Uhry lets this intense material play in and out of his comedy as it crops up, not edging away from it and not sledgehammering it. His interest, like his sense of humor, is vested in chronicling this paradoxical family's life, notating its eccentricities-they think it's okay for Jews to have a Christmas tree if they don't put a star on top-rather than indicting it. His objectivity implies a necessary forgiveness; we don't object when the family reaches a rather too neat happy ending, because the painful notes struck earlier are still in our minds. The two people who clasp hands over the Sabbath candles at the last moment are two Jews being familial, but they are also still the Bronx boy and the woman who called him a ''New York kike.'' A smiley curtain tableau that tells us it's time to go home isn't going to erase that any too quickly.

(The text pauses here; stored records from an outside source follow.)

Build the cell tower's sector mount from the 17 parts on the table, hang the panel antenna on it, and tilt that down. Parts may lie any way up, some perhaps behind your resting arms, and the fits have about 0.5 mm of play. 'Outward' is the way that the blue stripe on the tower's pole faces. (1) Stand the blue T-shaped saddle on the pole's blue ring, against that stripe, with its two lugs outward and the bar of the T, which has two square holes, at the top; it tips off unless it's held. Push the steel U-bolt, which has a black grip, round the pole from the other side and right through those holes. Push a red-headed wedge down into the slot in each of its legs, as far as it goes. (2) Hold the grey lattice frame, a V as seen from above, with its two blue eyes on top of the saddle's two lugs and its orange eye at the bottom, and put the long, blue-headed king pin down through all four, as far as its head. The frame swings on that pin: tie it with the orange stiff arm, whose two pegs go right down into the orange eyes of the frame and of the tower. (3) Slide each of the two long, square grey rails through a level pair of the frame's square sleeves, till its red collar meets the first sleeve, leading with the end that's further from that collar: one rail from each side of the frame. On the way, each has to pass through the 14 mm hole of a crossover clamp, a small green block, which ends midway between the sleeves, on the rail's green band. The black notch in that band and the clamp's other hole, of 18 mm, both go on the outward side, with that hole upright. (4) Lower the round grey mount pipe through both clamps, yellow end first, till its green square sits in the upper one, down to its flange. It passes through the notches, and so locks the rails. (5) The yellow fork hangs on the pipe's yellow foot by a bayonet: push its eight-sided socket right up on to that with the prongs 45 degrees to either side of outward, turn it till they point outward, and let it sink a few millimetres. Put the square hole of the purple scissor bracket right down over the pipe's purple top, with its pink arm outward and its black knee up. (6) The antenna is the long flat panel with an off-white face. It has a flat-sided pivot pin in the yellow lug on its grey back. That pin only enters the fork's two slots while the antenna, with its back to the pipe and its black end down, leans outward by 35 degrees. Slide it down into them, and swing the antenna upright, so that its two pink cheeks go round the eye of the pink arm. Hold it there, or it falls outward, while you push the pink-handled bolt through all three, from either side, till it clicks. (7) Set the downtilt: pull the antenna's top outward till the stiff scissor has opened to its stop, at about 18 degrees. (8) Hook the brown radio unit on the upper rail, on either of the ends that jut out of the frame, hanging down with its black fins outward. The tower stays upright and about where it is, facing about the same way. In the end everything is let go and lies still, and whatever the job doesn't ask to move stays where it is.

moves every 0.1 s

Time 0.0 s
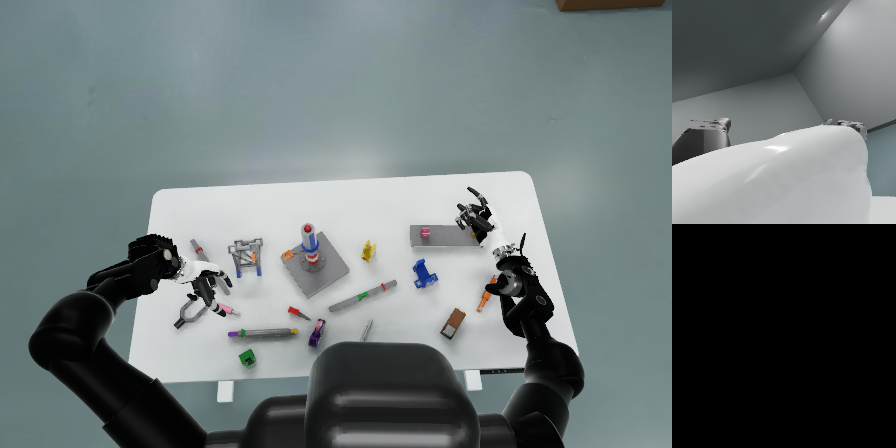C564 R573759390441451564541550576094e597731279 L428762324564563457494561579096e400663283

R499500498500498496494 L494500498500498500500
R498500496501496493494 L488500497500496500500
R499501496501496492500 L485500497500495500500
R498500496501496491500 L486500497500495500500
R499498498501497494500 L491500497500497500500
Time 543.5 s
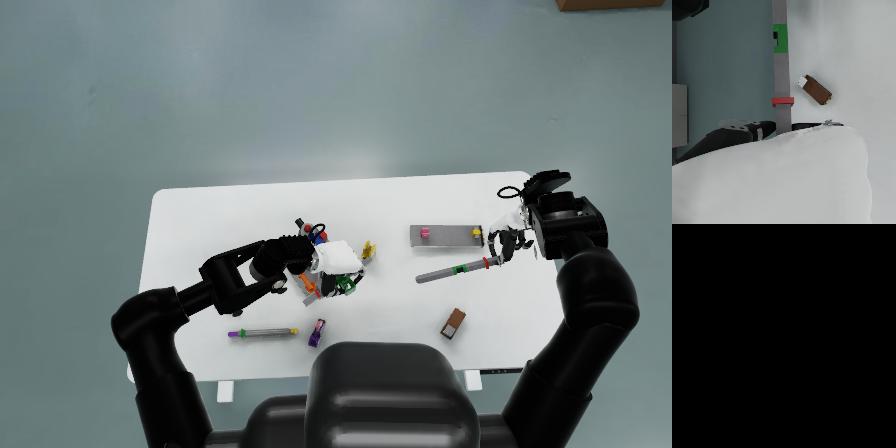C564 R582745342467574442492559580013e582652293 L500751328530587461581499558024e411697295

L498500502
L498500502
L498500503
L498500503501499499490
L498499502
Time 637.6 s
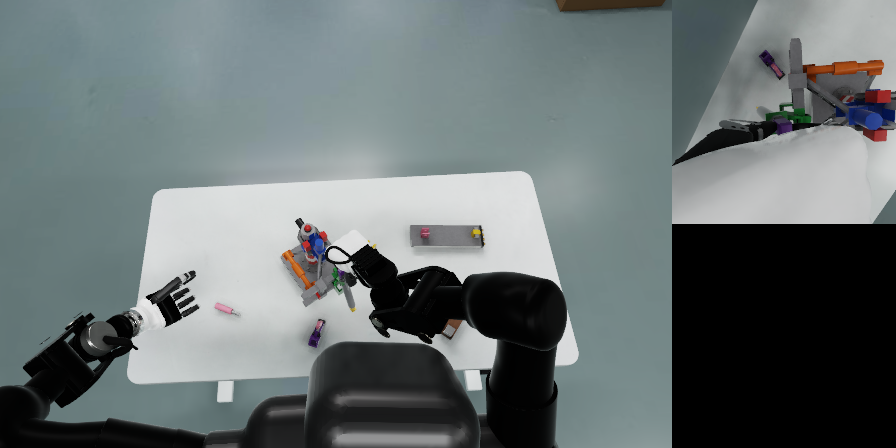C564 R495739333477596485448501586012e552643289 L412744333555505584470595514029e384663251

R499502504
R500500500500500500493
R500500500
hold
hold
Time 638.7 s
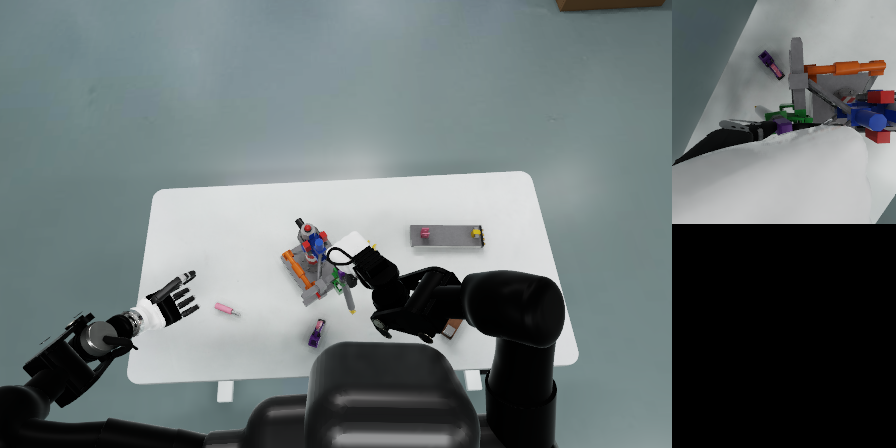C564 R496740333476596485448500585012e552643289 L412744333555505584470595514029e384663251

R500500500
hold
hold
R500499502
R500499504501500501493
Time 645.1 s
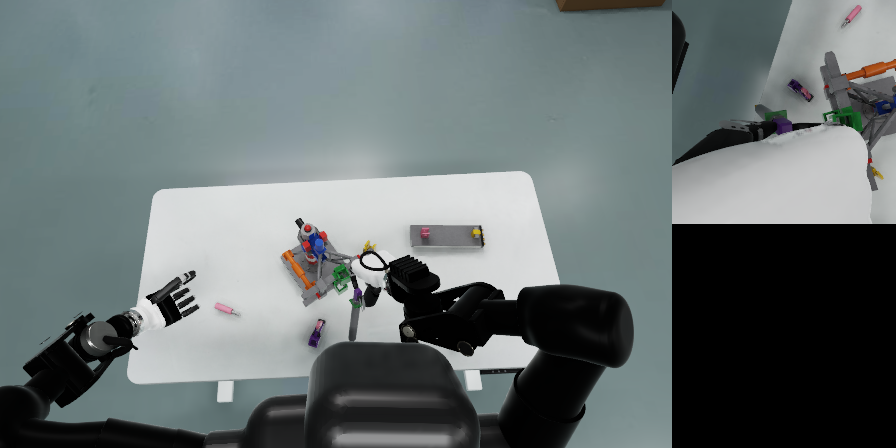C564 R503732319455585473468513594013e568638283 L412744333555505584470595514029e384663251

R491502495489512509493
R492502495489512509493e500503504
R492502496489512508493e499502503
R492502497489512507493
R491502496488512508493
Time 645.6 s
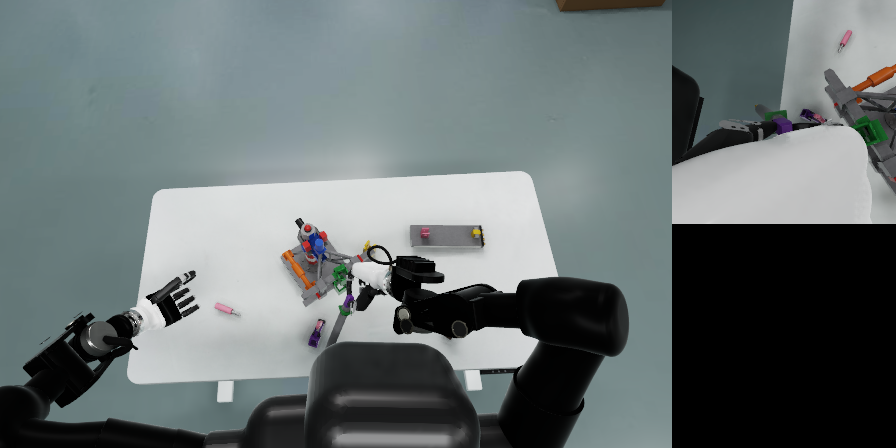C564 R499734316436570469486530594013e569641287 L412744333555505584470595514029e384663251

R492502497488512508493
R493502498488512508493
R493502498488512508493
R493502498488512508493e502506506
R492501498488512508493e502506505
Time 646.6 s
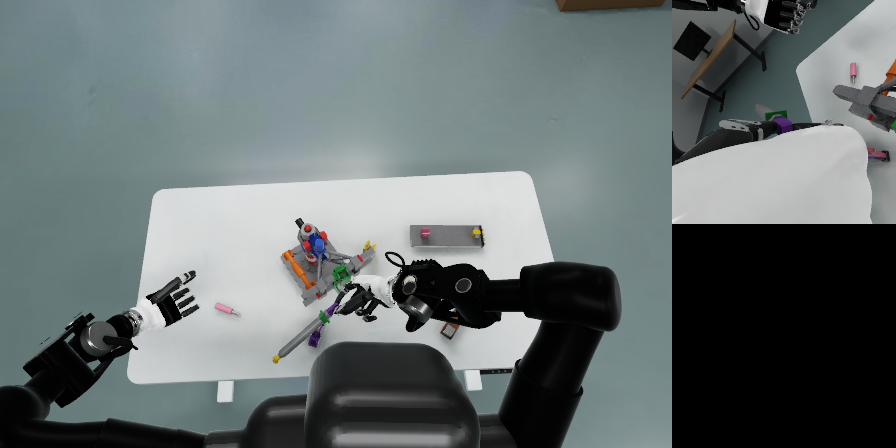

Equally ineradicable is Ron Lagomarsino's production, lovely in its unforced realness and close to perfect in its acting. Dana Ivey, as the overwrought mother whose stress and misguided propriety drive the household, can and does take over a fair number of scenes, but even she has to share space when her colleagues are in such fine form: Celia Weston as her recessive, dotty sister-in-law; Jessica Hecht as her even dottier daughter; Arija Bareikis, lambent as Weston's daughter; Terry Beaver as the put-upon brother who supports the clan; and Paul Rudd as the intruder from New York. In the 2000-teens, they may yet wax nostalgic about the great New York casts of the '90s.

They might just mean that we were privileged, from time to time, to have Edward Herrmann onstage. His current incarnation is as a half-mad, maybe preternaturally wise psychiatrist in the latest dessert from John Patrick Shanley's cookshop. One can't fault Shanley for being trivial, for toying thoughtfully with ideas, any more than one can fault Rabe for being earnest. It's just that, as with Rabe, a certain sense of reality seems to have been left out. In Shanley's case the result is endearing, but it seems a lot of effort and expense for a short journey into not very deep depths.

A man who thinks he can't perform sexually without a pair of his father's socks on the premises has been tricked into surrendering them to his shrink; the ''superior'' guy he calls his best friend volunteers to get them back, only to be reduced himself by the analyst to a blubbering jelly. It's left to the sock-man's no-nonsense fiancee to save the socks. She does, there's a wedding, and-why hasn't Shanley written the book for a musical? When his plays have any plot at all, like this one, they resemble musicals with the songs left out.

As if stretch-testing the triviality, Daniel Sullivan's production has a maximally disparate cast: Even in New York, it's hard to believe these five would know each other. Because Margaret Colin and Andrew McCarthy have relatively bland stage presences, Daniel Gerroll and Park Overall handily take over any scene that doesn't involve Herrmann, who's in optimal form as the shrink, beaming with manipulative good will. Gerroll and Overall animate the foolery; Herrmann very nearly justifies it.